Androcur - antiandrogenic, gestagennoe.

Pharmacodynamics

Oral anti-androgenic drug. Inhibits the effects of male sex hormones (androgens), in small amounts also produced by the woman’s body. It has a gestagenic, antiandrogenic and antigonadotropic action.

In men, while taking the drug, there is a weakening of sexual desire and potency, as well as a decrease in the function of the testes. These changes disappear after cessation of treatment. The drug reduces or completely eliminates the effect of androgens on the target organs (including the prostate gland).

In women, while taking Androcur, both pathologically excessive hair growth on the face and body, and hair loss caused by androgens, is reduced. In addition, the increased function of the sebaceous glands is reduced and ovarian function is inhibited during the treatment period.

Pharmacokinetics

Suction

After taking the drug inside cyproterone acetate is completely absorbed from the gastrointestinal tract. After taking 10 mg Cmax is reached in 1.5 hours and is 75 ng / ml, after taking 50 mg - 140 mg / ml. After taking the pill 100 mg Cmax reaches an average of 2.8 ± 1.1 hours. Bioavailability is 88%.

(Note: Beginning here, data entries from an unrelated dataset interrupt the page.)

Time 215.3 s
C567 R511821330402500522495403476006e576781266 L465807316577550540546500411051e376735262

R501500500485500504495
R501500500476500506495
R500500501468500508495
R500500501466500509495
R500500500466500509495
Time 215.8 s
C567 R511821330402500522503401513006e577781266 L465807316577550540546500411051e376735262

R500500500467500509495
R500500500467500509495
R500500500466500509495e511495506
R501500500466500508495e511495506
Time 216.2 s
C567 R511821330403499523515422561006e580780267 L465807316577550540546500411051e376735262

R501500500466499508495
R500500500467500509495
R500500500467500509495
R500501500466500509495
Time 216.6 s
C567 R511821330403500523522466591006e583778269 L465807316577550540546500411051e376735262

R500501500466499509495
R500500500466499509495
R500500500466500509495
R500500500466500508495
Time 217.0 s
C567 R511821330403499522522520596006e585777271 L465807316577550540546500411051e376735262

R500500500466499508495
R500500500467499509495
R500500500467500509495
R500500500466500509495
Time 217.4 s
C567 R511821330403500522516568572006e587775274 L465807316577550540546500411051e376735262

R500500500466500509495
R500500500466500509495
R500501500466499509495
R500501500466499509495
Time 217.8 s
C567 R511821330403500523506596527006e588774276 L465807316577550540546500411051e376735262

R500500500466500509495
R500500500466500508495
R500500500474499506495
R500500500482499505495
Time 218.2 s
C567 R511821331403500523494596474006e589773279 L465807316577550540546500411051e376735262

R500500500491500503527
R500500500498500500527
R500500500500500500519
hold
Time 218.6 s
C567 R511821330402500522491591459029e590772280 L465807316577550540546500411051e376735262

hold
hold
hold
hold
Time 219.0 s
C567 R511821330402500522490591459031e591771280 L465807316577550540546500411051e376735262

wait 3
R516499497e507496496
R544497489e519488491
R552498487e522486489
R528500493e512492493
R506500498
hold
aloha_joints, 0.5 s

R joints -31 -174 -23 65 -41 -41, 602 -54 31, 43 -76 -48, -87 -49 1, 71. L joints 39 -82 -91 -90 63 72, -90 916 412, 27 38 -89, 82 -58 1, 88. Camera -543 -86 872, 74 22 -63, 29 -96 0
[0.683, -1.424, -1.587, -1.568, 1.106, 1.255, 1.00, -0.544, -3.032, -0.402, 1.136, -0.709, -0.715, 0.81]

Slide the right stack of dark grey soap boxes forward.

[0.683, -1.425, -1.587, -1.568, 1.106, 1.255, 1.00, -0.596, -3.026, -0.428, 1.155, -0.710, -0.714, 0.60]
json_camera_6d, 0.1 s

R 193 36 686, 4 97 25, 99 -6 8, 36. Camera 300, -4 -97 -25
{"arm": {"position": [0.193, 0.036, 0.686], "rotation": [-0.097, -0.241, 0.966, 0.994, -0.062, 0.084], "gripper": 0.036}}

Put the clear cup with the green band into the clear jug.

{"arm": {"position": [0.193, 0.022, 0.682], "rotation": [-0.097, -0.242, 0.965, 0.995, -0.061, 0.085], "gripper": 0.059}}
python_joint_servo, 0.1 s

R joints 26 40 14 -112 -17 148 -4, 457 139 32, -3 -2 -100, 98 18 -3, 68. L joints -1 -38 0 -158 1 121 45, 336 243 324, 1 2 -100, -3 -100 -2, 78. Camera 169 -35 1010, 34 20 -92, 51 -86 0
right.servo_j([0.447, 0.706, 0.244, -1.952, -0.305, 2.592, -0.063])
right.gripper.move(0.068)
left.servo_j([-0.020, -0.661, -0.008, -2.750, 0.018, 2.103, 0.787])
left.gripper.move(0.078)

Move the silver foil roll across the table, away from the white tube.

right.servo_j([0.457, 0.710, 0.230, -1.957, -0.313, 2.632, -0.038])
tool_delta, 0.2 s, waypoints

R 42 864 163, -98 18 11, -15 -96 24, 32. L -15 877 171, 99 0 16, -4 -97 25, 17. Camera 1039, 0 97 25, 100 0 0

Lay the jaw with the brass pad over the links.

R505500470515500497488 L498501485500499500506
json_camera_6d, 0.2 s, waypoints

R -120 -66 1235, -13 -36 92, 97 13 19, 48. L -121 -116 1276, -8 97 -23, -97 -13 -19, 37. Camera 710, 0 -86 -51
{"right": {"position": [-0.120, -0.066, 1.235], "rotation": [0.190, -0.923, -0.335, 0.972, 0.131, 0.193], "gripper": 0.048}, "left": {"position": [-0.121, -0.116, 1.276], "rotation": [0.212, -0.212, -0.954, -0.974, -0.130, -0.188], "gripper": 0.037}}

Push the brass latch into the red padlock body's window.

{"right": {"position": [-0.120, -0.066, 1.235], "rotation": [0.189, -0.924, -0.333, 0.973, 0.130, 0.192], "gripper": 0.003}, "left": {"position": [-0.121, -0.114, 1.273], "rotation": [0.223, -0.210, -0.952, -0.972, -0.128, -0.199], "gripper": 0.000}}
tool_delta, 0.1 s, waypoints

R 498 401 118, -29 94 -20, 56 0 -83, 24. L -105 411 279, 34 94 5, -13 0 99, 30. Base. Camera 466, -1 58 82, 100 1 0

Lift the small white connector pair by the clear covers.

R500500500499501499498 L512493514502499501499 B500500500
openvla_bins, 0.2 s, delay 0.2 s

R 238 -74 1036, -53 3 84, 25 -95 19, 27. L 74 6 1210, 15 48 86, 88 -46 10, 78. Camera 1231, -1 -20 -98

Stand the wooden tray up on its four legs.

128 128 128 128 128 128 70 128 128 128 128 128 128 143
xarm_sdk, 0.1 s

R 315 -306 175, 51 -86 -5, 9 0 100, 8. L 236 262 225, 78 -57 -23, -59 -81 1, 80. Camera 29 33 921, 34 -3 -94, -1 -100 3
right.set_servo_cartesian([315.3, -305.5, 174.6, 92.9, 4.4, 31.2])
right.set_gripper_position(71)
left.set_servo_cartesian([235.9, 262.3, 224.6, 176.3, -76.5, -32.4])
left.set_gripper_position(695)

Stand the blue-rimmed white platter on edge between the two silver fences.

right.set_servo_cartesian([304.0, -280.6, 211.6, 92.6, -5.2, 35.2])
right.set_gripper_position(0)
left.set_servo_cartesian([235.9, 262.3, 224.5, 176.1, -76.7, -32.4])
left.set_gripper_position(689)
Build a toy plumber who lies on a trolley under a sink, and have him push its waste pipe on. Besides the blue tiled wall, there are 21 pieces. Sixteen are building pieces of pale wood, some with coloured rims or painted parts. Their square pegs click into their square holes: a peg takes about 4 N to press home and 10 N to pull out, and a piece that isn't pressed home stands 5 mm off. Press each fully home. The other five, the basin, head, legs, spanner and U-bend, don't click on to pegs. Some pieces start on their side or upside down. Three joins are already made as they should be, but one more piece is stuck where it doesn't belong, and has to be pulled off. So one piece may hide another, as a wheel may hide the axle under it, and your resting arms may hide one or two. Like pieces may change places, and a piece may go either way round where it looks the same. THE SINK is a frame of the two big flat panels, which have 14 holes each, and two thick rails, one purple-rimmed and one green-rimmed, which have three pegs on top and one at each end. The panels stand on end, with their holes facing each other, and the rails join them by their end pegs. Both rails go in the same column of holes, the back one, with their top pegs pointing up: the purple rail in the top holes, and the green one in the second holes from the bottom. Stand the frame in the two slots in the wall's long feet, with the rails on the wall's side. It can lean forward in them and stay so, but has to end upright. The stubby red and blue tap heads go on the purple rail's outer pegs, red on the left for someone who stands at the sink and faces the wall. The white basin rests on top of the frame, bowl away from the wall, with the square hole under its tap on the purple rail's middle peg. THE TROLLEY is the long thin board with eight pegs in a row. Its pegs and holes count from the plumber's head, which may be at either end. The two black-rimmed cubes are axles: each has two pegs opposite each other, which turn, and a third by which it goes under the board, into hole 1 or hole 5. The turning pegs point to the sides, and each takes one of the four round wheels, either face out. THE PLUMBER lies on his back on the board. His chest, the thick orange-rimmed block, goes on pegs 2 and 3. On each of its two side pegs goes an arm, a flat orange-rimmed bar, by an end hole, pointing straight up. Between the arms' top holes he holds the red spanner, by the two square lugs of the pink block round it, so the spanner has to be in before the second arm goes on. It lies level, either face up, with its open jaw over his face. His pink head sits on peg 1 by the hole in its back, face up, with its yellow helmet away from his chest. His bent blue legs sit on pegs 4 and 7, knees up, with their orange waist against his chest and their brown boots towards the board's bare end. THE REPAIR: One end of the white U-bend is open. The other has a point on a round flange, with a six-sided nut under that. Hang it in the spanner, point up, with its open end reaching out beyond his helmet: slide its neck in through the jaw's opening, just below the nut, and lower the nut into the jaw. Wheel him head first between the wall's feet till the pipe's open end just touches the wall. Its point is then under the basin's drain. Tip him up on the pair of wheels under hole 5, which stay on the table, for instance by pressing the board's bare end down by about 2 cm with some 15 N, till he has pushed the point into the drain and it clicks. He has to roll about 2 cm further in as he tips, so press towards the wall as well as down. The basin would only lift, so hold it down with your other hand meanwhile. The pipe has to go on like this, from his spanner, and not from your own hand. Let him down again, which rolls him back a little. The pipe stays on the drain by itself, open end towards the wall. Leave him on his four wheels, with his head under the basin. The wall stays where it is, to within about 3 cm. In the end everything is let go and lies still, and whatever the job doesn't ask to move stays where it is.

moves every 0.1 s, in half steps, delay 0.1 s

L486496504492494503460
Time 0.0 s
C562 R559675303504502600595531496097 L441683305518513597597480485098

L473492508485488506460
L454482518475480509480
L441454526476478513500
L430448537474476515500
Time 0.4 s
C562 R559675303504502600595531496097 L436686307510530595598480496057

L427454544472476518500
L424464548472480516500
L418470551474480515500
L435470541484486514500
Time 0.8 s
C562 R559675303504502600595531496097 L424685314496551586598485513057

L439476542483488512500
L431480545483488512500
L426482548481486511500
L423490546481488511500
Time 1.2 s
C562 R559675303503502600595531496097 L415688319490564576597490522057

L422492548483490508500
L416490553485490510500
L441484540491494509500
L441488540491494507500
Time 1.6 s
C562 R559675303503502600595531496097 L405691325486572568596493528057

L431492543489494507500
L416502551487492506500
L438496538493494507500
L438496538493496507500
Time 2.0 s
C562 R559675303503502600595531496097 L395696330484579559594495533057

Distribution and metabolism

Plasma protein binding is about 96%. Biotransformed in the liver by hydroxylation and conjugation, the main metabolite, as determined in human plasma, is a 15β-hydroxyl derivative.

Removal

T1/2 for pills of 10 mg and 50 mg, it is equal to 43.9 ± 12.8 hours; for 100 mg, it is 42.8 ± 9.7 hours. It is excreted in bile and urine mainly as metabolites in the ratio 3: 7.

Indications

Manifestations of moderate androgenization in women, such as:

  • moderate hirsutism (pathological body hair of the face and body of moderate severity);
  • moderate androgenic alopecia (moderately severe baldness due to androgens);
  • severe and moderate forms of acne (acne), accompanied by inflammation, nodulation or the risk of scarring, and seborrhea.

Composition

1 tablet contains:

Active substances: cyproterone acetate, micro 20 - 10 mg;

Excipients: lactose monohydrate - 63.4 mg, corn starch - 44 mg, povidone 25 000 - 1.35 mg, colloidal micronized silicon dioxide - 1 mg, magnesium stearate - 0.25 mg.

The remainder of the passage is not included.